И при этом многие из них преклонялись перед поэзией Пастернака. Чувствовали, что он открывает для них неизвестный мир. Их общим другом стал Павел Антокольский, ровесник и товарищ Пастернака; они называли его просто Павлик. Доброта и душевная щедрость Антокольского сдружила несколько поколений поэтов; все находили приют в его небольшой квартирке в Большом Левшинском переулке на Арбате.

В конце 1936 года шла бурная подготовка к Пушкинским торжествам. Улицы, дома, магазины, стены — везде портреты поэта. Словами Пушкина, иллюстрациями к произведениям открывались газеты и журналы.

Бедный Пушкин! — писала Екатерина Старикова в своих воспоминаниях о тех днях. — Мы так любили его, по-домашнему, по-детски любили. И вот его выволокли на площадное торжище, и он пошел в ход разменной монетой. И мы участвуем в этом нечистом карнавале, входим в него с восторгом, а выходим с отвращением. К середине тридцать седьмого года я уже не могла слышать имени Пушкина и надолго перестала его читать[317].

Хроника 1937 года

В эти страшные и кровавые годы мог быть арестован каждый. Мы тасовались, как колода карт. И я не хочу по-обывательски радоваться, что я цел, а другой нет.

Я являюсь барометром в литературе и с каждым новым забранным врагом моя стрелка приближается к «ясно».

По этому году можно продвигаться, пожалуй, так же, как Данте по кругам ада. Страна в 1937 году, кроме столетия со дня смерти Пушкина, праздновала 20 лет Октябрьской революции и юбилей ЧК — ГПУ — НКВД. Созываются съезды и пленумы, одни банкеты сменяют другие, а тем временем ночами идут аресты, следователи выбивают показания, разворачиваются процессы, за ними следуют расстрелы.

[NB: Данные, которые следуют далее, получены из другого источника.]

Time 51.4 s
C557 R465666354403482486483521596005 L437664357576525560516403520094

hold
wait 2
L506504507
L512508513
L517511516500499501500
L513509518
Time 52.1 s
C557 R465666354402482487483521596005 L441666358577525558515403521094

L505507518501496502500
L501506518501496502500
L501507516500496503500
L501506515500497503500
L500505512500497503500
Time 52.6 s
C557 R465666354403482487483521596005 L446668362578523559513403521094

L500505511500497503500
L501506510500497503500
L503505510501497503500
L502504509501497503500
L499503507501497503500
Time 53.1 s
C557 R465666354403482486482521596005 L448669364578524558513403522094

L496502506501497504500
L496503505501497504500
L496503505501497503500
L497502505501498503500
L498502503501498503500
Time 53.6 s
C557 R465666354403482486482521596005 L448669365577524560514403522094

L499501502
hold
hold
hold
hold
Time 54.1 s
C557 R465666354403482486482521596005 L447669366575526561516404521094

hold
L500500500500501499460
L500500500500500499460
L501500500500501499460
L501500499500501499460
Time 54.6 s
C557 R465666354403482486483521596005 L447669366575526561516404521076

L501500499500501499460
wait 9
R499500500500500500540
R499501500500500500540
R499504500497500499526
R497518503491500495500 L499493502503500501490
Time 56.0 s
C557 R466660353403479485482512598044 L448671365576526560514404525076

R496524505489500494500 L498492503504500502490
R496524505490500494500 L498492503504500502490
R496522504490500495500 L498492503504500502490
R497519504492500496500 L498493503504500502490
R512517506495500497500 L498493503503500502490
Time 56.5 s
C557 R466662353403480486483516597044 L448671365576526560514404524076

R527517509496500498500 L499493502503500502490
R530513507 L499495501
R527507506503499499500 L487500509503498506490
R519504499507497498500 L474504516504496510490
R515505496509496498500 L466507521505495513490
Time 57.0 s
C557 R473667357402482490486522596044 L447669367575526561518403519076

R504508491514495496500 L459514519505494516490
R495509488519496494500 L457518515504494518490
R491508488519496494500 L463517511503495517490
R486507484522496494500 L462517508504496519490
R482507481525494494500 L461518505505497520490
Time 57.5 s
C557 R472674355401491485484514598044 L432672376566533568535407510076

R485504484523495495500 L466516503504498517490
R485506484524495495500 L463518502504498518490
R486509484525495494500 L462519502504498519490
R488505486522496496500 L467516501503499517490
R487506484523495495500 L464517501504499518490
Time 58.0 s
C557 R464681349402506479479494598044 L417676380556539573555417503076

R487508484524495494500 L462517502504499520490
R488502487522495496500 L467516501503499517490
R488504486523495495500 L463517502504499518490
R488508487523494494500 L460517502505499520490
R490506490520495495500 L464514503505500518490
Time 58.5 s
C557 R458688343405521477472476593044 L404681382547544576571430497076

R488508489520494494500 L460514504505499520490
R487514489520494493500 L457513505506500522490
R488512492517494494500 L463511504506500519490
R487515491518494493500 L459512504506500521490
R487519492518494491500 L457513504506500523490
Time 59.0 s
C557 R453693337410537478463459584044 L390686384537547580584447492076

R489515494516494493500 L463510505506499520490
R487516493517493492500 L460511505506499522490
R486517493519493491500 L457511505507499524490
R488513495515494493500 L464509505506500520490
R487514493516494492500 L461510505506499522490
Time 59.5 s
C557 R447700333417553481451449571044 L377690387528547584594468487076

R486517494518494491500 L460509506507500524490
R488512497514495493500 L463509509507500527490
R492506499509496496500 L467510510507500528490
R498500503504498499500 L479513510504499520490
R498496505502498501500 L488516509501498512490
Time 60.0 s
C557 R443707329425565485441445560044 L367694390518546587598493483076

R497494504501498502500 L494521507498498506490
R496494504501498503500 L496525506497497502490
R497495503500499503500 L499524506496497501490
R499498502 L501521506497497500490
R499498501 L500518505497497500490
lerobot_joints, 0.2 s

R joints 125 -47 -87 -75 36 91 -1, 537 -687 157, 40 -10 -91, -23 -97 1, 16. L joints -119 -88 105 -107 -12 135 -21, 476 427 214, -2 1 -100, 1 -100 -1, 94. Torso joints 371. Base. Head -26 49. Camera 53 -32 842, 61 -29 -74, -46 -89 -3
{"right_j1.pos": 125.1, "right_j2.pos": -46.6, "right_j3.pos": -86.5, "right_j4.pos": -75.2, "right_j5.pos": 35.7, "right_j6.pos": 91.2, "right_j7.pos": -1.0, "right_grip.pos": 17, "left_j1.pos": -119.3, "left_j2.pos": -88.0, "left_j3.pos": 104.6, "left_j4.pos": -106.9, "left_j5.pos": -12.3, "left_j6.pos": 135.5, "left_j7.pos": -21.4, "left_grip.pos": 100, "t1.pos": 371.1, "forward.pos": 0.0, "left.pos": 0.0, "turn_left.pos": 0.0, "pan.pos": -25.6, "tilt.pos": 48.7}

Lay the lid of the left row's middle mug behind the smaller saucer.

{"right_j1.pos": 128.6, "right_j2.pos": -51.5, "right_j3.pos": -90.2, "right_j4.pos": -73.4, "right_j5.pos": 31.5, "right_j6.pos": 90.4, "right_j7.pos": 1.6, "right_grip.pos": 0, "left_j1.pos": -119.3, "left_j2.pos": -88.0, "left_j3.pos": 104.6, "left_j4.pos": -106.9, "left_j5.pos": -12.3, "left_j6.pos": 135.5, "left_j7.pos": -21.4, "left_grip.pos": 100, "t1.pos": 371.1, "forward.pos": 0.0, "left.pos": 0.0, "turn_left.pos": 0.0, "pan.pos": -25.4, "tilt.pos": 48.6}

16 января. Луговской выступает на вечере в Днепропетровске. «Шесть столиц. Встречи и впечатления» — так написано на маленькой желтой программке. «Новые стихи из новых книг, ответы на записки». С 12 января он объехал с выступлениями Харьков и еще несколько городов Украины. Записки Луговской сохранил, но, к сожалению, нельзя узнать, что поэт отвечал своим слушателям на вечере. Некоторые вопросы удивительны: помимо пожеланий прочесть то или иное стихотворение, признаний в любви, есть и такие: «Чувствуется ли еще в советской поэзии, хотя бы в какой-либо степени, — влияние Есенина?», «Ваше мнение о А. Жиде и ваше отношение к нему». Публика знает про антисоветскую книгу, было постановление в «Правде», но настойчиво спрашивает: «Как вы расцениваете книгу, написанную Андре Жидом о СССР, которую он написал после поездки в СССР?» Слушатели упорствуют, хотя знают, что это опасно. «Не встречались ли вы с Андре Жидом, и каково его самочувствие? Не собирается ли он во второе путешествие по СССР?» Или же: «Почему Вы ничего не сказали о литературных направлениях Запада?» «Почему Вы рассказываете только отрицательное, смешное и нелепое о Европе? А культурного и красивого Вам не удалось увидеть?» Интересно, что отвечал поэт на такой вопрос. Вот записка от товарища Петрикова, он подписывается, демонстрируя этим определенную смелость: «Из газет мы знаем, что на Западе есть кое-какой прогресс, у Вас же сплошная жуть и разорение. Не перегиб ли это в приливе благодарности за поездку?» Конечно, товарищ Петриков был абсолютно прав, однако таковы были правила игры. Луговской не мог не услышать голос людей, которые не только любили его стихи, но и видели его слабости.